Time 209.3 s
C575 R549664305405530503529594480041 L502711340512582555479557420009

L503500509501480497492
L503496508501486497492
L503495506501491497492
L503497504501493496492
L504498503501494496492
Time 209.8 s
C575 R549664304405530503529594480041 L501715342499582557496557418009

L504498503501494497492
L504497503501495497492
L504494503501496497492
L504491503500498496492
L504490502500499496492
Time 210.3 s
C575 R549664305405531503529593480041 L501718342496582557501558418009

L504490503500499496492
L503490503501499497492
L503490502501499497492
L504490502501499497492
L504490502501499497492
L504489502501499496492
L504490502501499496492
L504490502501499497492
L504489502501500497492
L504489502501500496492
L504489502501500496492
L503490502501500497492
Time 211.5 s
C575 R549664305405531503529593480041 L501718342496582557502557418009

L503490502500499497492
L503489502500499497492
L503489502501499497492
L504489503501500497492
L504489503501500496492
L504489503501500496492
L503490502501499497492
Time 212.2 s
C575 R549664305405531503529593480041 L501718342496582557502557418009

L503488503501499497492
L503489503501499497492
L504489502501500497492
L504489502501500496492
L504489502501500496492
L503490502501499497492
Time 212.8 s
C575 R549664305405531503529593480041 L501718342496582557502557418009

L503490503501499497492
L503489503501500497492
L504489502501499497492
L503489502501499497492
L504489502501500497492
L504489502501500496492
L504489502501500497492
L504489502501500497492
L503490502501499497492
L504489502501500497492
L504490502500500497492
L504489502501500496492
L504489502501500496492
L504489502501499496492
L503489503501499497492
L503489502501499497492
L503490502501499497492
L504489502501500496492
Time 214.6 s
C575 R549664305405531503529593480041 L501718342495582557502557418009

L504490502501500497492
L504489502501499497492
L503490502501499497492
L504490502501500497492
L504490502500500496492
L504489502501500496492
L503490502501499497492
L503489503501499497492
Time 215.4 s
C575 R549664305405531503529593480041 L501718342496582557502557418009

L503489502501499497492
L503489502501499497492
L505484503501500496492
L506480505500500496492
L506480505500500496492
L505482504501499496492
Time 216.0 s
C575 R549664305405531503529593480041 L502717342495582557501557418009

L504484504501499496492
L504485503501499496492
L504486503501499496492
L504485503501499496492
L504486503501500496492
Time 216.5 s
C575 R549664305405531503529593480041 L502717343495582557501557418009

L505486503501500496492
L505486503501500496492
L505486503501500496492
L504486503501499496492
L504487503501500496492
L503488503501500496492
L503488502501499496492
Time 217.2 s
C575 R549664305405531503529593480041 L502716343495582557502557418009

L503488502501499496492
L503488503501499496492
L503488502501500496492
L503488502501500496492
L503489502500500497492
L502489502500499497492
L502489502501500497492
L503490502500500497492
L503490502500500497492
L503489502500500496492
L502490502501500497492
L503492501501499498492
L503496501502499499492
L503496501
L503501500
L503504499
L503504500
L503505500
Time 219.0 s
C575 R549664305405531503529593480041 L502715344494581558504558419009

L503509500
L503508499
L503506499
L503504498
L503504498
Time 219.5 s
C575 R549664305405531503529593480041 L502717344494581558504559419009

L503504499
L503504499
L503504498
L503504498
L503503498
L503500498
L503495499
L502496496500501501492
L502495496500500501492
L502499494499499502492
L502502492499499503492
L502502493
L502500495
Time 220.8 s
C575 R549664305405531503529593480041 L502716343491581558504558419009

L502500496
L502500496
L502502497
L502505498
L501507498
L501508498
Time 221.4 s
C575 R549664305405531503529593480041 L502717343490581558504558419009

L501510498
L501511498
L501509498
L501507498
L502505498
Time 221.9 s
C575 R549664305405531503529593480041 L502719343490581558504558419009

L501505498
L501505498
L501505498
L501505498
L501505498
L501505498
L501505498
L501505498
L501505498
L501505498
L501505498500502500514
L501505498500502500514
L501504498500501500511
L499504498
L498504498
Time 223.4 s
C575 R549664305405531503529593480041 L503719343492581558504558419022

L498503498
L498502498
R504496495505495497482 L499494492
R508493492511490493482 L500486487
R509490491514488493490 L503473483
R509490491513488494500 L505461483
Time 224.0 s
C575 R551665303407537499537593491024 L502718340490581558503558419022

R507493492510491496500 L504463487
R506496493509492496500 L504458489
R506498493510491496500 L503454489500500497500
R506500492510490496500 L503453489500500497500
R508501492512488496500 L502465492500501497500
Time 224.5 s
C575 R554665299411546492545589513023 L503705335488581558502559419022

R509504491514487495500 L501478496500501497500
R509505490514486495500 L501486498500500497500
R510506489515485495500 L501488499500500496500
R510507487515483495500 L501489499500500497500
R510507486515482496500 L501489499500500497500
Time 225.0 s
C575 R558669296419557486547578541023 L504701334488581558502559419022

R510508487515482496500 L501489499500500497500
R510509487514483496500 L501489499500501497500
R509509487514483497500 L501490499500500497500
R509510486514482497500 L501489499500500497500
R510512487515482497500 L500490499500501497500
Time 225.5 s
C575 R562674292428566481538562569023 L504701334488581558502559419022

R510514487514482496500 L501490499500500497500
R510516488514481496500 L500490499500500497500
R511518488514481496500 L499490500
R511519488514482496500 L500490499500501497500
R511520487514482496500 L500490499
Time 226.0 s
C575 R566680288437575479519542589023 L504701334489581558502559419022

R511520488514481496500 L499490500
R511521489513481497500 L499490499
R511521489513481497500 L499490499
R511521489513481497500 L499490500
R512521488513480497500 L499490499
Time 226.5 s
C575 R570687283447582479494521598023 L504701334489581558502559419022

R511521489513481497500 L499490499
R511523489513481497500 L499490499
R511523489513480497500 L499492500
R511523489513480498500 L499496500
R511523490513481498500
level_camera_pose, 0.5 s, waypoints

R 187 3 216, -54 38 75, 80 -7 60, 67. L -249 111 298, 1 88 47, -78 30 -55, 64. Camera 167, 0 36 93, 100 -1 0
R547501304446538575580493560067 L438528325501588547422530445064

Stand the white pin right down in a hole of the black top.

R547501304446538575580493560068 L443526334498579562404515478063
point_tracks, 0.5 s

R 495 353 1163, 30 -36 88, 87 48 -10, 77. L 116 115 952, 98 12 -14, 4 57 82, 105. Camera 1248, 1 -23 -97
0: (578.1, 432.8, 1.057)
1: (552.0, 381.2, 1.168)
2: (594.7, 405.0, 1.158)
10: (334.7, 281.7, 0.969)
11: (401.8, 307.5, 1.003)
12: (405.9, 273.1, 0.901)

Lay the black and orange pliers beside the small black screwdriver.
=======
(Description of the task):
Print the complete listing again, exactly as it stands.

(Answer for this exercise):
Time 209.3 s
C575 R549664305405530503529594480041 L502711340512582555479557420009

L503500509501480497492
L503496508501486497492
L503495506501491497492
L503497504501493496492
L504498503501494496492
Time 209.8 s
C575 R549664304405530503529594480041 L501715342499582557496557418009

L504498503501494497492
L504497503501495497492
L504494503501496497492
L504491503500498496492
L504490502500499496492
Time 210.3 s
C575 R549664305405531503529593480041 L501718342496582557501558418009

L504490503500499496492
L503490503501499497492
L503490502501499497492
L504490502501499497492
L504490502501499497492
L504489502501499496492
L504490502501499496492
L504490502501499497492
L504489502501500497492
L504489502501500496492
L504489502501500496492
L503490502501500497492
Time 211.5 s
C575 R549664305405531503529593480041 L501718342496582557502557418009

L503490502500499497492
L503489502500499497492
L503489502501499497492
L504489503501500497492
L504489503501500496492
L504489503501500496492
L503490502501499497492
Time 212.2 s
C575 R549664305405531503529593480041 L501718342496582557502557418009

L503488503501499497492
L503489503501499497492
L504489502501500497492
L504489502501500496492
L504489502501500496492
L503490502501499497492
Time 212.8 s
C575 R549664305405531503529593480041 L501718342496582557502557418009

L503490503501499497492
L503489503501500497492
L504489502501499497492
L503489502501499497492
L504489502501500497492
L504489502501500496492
L504489502501500497492
L504489502501500497492
L503490502501499497492
L504489502501500497492
L504490502500500497492
L504489502501500496492
L504489502501500496492
L504489502501499496492
L503489503501499497492
L503489502501499497492
L503490502501499497492
L504489502501500496492
Time 214.6 s
C575 R549664305405531503529593480041 L501718342495582557502557418009

L504490502501500497492
L504489502501499497492
L503490502501499497492
L504490502501500497492
L504490502500500496492
L504489502501500496492
L503490502501499497492
L503489503501499497492
Time 215.4 s
C575 R549664305405531503529593480041 L501718342496582557502557418009

L503489502501499497492
L503489502501499497492
L505484503501500496492
L506480505500500496492
L506480505500500496492
L505482504501499496492
Time 216.0 s
C575 R549664305405531503529593480041 L502717342495582557501557418009

L504484504501499496492
L504485503501499496492
L504486503501499496492
L504485503501499496492
L504486503501500496492
Time 216.5 s
C575 R549664305405531503529593480041 L502717343495582557501557418009

L505486503501500496492
L505486503501500496492
L505486503501500496492
L504486503501499496492
L504487503501500496492
L503488503501500496492
L503488502501499496492
Time 217.2 s
C575 R549664305405531503529593480041 L502716343495582557502557418009

L503488502501499496492
L503488503501499496492
L503488502501500496492
L503488502501500496492
L503489502500500497492
L502489502500499497492
L502489502501500497492
L503490502500500497492
L503490502500500497492
L503489502500500496492
L502490502501500497492
L503492501501499498492
L503496501502499499492
L503496501
L503501500
L503504499
L503504500
L503505500
Time 219.0 s
C575 R549664305405531503529593480041 L502715344494581558504558419009

L503509500
L503508499
L503506499
L503504498
L503504498
Time 219.5 s
C575 R549664305405531503529593480041 L502717344494581558504559419009

L503504499
L503504499
L503504498
L503504498
L503503498
L503500498
L503495499
L502496496500501501492
L502495496500500501492
L502499494499499502492
L502502492499499503492
L502502493
L502500495
Time 220.8 s
C575 R549664305405531503529593480041 L502716343491581558504558419009

L502500496
L502500496
L502502497
L502505498
L501507498
L501508498
Time 221.4 s
C575 R549664305405531503529593480041 L502717343490581558504558419009

L501510498
L501511498
L501509498
L501507498
L502505498
Time 221.9 s
C575 R549664305405531503529593480041 L502719343490581558504558419009

L501505498
L501505498
L501505498
L501505498
L501505498
L501505498
L501505498
L501505498
L501505498
L501505498
L501505498500502500514
L501505498500502500514
L501504498500501500511
L499504498
L498504498
Time 223.4 s
C575 R549664305405531503529593480041 L503719343492581558504558419022

L498503498
L498502498
R504496495505495497482 L499494492
R508493492511490493482 L500486487
R509490491514488493490 L503473483
R509490491513488494500 L505461483
Time 224.0 s
C575 R551665303407537499537593491024 L502718340490581558503558419022

R507493492510491496500 L504463487
R506496493509492496500 L504458489
R506498493510491496500 L503454489500500497500
R506500492510490496500 L503453489500500497500
R508501492512488496500 L502465492500501497500
Time 224.5 s
C575 R554665299411546492545589513023 L503705335488581558502559419022

R509504491514487495500 L501478496500501497500
R509505490514486495500 L501486498500500497500
R510506489515485495500 L501488499500500496500
R510507487515483495500 L501489499500500497500
R510507486515482496500 L501489499500500497500
Time 225.0 s
C575 R558669296419557486547578541023 L504701334488581558502559419022

R510508487515482496500 L501489499500500497500
R510509487514483496500 L501489499500501497500
R509509487514483497500 L501490499500500497500
R509510486514482497500 L501489499500500497500
R510512487515482497500 L500490499500501497500
Time 225.5 s
C575 R562674292428566481538562569023 L504701334488581558502559419022

R510514487514482496500 L501490499500500497500
R510516488514481496500 L500490499500500497500
R511518488514481496500 L499490500
R511519488514482496500 L500490499500501497500
R511520487514482496500 L500490499
Time 226.0 s
C575 R566680288437575479519542589023 L504701334489581558502559419022

R511520488514481496500 L499490500
R511521489513481497500 L499490499
R511521489513481497500 L499490499
R511521489513481497500 L499490500
R512521488513480497500 L499490499
Time 226.5 s
C575 R570687283447582479494521598023 L504701334489581558502559419022

R511521489513481497500 L499490499
R511523489513481497500 L499490499
R511523489513480497500 L499492500
R511523489513480498500 L499496500
R511523490513481498500
level_camera_pose, 0.5 s, waypoints

R 187 3 216, -54 38 75, 80 -7 60, 67. L -249 111 298, 1 88 47, -78 30 -55, 64. Camera 167, 0 36 93, 100 -1 0
R547501304446538575580493560067 L438528325501588547422530445064

Stand the white pin right down in a hole of the black top.

R547501304446538575580493560068 L443526334498579562404515478063
point_tracks, 0.5 s

R 495 353 1163, 30 -36 88, 87 48 -10, 77. L 116 115 952, 98 12 -14, 4 57 82, 105. Camera 1248, 1 -23 -97
0: (578.1, 432.8, 1.057)
1: (552.0, 381.2, 1.168)
2: (594.7, 405.0, 1.158)
10: (334.7, 281.7, 0.969)
11: (401.8, 307.5, 1.003)
12: (405.9, 273.1, 0.901)

Lay the black and orange pliers beside the small black screwdriver.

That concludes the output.